La vivacità stilistica di Marbin
ha preso il largo su rotte sempre più schizofreniche. Quelle che si chiamano
contaminazioni di genere… Il quartetto di Chicago, che ha nei due solisti di
origini israeliane Dani Rabin (chitarra) e Danny Markovitch (sax) i propri
punti di forza, non finisce di stupire. Il loro ultimo CD riesce a mettere
d’accordo uno spirito jazz rock di altri tempi con retaggi popular
circoscrivibili alle radici klezmer. La chitarra di Rabin spazia da accenti
quasi crossover su scale jazzistiche, mentre le melodie dei fiati di Markovitch
arrivano a creare vere e proprie “canzoni” senza cantante.

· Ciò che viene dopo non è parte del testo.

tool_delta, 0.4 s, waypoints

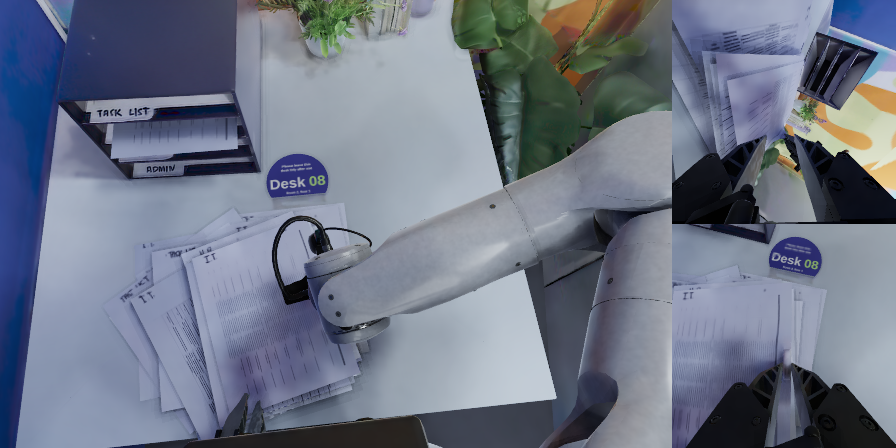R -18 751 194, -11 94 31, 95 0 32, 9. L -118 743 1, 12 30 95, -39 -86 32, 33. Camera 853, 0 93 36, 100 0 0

The House of the Dead è l’emblema di come si possa partire da una
struttura jazzistica per accedere ad ariosità tematiche di sapore popolare e
orecchiabile; al tempo stesso, però, siamo sorpresi da sviluppi armonici per
nulla scontati. Questo spirito si percepisce benissimo in altri brani: Whiskey Chaser passa da accenti
malinconici ad una vera e propria mitragliata di note sul ritmo di un paso-doble
speed. Bello il tango elettrico di Goat
Man, così come l’esaltazione ritmica di Carnival.
Poi c’è l’altra anima, quella
maggiormente connessa alle diramazioni più bastarde di una fusion capace di
allontanarsi dalle origini: l’opener Buddha
Complex tinge di heavy trame alla
Mahavishnu Orchestra; con Money Train si ripercorrono le vie del
blues; Electric Zombieland e Escape
from Hippie Mountain giganteggiano a colpi di funk con Rabin tra Jimi
Hendrix e Joe Scofield e Markovitch a sfiorare vertici di calcolata
improvvisazione.
Un disco carico, con un tiro
eccezionale dall’inizio alla fine. Senza fiato. Continuate così, ragazzi.